Lawsuits filed by community groups and business interests are taking aim at environmental documents for the proposed $1.4 billion football stadium and convention center complex on the West Side of Manhattan. The stadium, intended as the home park for the New York Jets, is a controversial centerpiece of Mayor Michael Bloomberg's massive redevelopment plans for the West Side's Hudson Yards district.

A suit filed in state Supreme Court by the Hell's Kitchen Neighborhood Association and Madison Square Garden argues that city and state authorities approved the environmental documents and neighborhood rezoning through a "fatally flawed" process. The plaintiffs contend that the Environmental Impact Statement uses unreliable data in asserting that 70 percent of event attendees for the stadium would use mass transit. That statistic derives from a telephone survey of Jets season ticket holders that used "push questions" to skew the data, the plaintiffs charge.

As a result, the plaintiffs contend, the EIS violates state and city law by failing to fully disclose the project's environmental impact. A realistic traffic assessment, they claim, would reveal "overwhelming" traffic jams that would effectively shut down much of Manhattan as well as traffic to parts of New Jersey and Queens for hours before and after events. In addition, the suits assert that the environmental documents underestimate the severity of the project's impact, omit mitigation measures, and fail to address how project funds would pay for mitigation.

In a separate lawsuit, the Tri-State Transportation Campaign, a nonprofit watchdog group, also challenges how the environmental documents rely on the Jets' season-ticket holder survey. The environmental documents assume a far greater proportion of mass-transit use than does any other urban stadium, the group argued. To mitigate the impact on the city's transit system, the EIS relies on construction of the Second Avenue subway and the Long Island Rail Road connection to Grand Central Station, two projects that the group said face an uncertain future in light of the Metropolitan Transportation Authority's funding difficulties.

Jury Sides with Silverstein

The World Trade Center site rebuilding effort could gain a $1.1 billion boost from a major legal win for Larry Silverstein, president of Silverstein Properties, which is leaseholder on the site. In the second of two trials over the value of insurance payments owed to Silverstein following the September 11, 2001 attacks, the jury agreed that the terrorist assaults on the Twin Towers constituted two separate events rather than a single one, as a group of nine insurance companies had argued at trial.

If the award wins approval from a three-member appraisal panel, and if expected appeals are unsuccessful, the verdict could double payments from the group of carriers to $2.2 billion.
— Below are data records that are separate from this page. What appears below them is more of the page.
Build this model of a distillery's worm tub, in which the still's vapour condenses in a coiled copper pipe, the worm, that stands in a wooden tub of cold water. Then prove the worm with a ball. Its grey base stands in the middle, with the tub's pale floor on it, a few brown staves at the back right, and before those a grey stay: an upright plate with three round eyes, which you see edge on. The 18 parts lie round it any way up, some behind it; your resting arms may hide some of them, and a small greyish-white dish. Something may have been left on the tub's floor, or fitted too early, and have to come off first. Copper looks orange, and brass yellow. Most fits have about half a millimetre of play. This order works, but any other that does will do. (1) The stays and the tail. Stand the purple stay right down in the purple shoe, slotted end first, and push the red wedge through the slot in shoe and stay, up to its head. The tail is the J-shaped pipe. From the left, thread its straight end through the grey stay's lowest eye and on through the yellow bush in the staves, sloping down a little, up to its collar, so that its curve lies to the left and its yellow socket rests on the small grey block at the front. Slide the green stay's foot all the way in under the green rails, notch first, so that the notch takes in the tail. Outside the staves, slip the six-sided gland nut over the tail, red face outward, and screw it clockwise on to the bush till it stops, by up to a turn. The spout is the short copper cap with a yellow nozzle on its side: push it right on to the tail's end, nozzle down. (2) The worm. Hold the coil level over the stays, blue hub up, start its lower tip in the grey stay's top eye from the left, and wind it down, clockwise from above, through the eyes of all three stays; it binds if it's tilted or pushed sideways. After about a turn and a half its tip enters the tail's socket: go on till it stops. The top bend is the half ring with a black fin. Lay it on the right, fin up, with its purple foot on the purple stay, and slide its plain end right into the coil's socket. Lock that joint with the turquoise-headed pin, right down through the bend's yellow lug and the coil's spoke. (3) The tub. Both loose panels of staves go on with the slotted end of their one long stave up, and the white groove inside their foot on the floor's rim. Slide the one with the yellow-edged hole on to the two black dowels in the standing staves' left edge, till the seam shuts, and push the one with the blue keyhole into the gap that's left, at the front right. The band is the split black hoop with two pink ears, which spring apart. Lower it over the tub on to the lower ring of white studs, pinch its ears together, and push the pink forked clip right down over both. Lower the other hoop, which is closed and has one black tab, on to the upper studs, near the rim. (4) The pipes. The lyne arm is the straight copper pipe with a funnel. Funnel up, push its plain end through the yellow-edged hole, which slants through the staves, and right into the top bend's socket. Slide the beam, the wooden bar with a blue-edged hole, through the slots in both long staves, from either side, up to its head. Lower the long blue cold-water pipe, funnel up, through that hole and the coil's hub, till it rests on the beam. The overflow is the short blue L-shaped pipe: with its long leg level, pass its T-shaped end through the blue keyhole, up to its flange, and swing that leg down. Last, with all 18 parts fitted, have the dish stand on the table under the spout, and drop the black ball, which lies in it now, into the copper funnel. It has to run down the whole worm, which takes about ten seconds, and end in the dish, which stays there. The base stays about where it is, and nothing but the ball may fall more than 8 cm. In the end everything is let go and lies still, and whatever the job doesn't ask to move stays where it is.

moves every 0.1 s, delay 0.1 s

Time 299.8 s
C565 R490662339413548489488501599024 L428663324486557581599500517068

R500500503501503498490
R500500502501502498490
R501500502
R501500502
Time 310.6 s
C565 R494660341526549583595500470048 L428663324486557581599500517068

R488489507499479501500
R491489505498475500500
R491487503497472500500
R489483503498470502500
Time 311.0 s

That would bring the insurance payout due Silverstein to $4.6 billion.

In a statement, Silverstein said the additional funds, "together with Liberty Bonds, will ensure a timely and complete rebuild of the World Trade Center." Seven World Trade Center, the 52-story, $700-million successor to its predecessor that collapsed Sept. 11, is scheduled for early 2006 completion. And by 2009, Silverstein expects completion of Freedom Tower, which would be the world's tallest building at 1,776 ft.